[C/C++ runtime] multimodel support

mikeseven · December 7, 2020, 11:51pm

A bit of interruption on this discussion thanks to the awesome TVM conf last week!

On F0: named output tensors

I made some progress in getting outputs named.

the issue is first with Relay IR: functions return 1 output. If there are multiple outputs, it’s a tuple
Each returned tuple element is a tensor (DLTensor) and has no name or id
However, when a model is imported from TF, Pytorch, and so on, the outputs have names that are discarded.

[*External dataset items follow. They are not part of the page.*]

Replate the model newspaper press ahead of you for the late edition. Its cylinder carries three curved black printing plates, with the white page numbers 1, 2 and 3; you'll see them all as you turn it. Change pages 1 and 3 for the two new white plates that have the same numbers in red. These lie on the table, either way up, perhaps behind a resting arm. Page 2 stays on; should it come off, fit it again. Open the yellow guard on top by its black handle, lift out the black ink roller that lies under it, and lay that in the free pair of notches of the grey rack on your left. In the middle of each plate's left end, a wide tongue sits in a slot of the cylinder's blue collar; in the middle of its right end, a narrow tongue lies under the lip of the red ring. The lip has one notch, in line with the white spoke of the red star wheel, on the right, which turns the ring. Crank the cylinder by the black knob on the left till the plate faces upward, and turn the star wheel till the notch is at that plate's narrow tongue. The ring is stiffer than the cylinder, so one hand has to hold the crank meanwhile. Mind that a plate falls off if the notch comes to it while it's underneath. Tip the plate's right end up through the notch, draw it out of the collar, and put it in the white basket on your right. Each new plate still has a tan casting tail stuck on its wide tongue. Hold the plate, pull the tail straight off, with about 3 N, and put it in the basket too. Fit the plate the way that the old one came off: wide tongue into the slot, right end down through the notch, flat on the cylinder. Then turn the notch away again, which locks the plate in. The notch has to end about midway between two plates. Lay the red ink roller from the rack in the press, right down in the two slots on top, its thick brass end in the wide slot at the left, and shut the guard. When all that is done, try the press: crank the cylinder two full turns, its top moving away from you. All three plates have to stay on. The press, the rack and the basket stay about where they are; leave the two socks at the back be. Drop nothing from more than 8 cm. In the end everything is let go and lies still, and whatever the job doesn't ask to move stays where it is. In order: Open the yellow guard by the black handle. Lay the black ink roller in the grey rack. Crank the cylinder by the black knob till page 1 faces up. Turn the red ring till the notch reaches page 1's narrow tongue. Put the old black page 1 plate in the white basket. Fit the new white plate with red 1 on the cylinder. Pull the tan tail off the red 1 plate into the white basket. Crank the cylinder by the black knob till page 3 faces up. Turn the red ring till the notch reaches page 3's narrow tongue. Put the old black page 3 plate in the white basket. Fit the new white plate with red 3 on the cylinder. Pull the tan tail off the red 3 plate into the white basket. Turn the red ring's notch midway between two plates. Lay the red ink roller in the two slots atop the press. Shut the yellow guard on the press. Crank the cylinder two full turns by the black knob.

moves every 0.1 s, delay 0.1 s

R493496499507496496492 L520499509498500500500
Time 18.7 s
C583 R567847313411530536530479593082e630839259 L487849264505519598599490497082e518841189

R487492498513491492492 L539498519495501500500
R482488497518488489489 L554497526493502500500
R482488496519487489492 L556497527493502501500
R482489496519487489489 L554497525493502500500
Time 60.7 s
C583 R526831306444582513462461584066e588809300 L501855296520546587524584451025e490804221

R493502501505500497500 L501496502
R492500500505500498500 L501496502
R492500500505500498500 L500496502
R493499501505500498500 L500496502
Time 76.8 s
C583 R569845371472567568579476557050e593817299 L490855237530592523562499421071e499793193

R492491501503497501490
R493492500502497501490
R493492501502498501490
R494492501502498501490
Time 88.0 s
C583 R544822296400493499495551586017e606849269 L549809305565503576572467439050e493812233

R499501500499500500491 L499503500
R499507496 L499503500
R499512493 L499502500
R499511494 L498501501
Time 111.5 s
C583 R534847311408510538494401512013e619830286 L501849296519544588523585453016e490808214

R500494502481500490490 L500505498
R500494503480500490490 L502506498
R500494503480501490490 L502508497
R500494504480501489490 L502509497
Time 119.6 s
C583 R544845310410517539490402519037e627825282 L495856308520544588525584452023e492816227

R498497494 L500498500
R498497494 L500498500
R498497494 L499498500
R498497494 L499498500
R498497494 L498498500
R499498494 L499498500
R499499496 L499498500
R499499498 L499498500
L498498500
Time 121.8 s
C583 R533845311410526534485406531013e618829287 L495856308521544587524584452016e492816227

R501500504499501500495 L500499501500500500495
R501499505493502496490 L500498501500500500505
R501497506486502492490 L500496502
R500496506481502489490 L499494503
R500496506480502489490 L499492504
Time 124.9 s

So I modified the parsers to get the right mapping: name to output tuple element. And whatever from_<framework>() front-end method now returns mod, params, output_names. If you find this useful, I can make a PR, let me know.

This is sufficient for connecting a model’s outputs to another model’s inputs e.g. using a streaming framework.

But this keeps the metadata separate from the library generated by TVM. It would be “nicer” if it was embedded inside the library e.g. when we call get_output(n) in the returned DLTensor.

A possible solution: named tensors (DLTensor, NDArray)

On F0: real inputs

While TVM workflow maintains separation between function inputs and params, at compile time, they are merged as inputs. We should keep get_inputs() to return functions inputs. And add to the runtime get_params().

On F2

The current code limits the compiled function to 80 characters and replaces it with a hash string otherwise.

I don’t see any need for either. An integer id is sufficient and way smaller. For debugging purpose, a map file could be generated with much better information about what the transformations done to make a compiled function.

Thanks.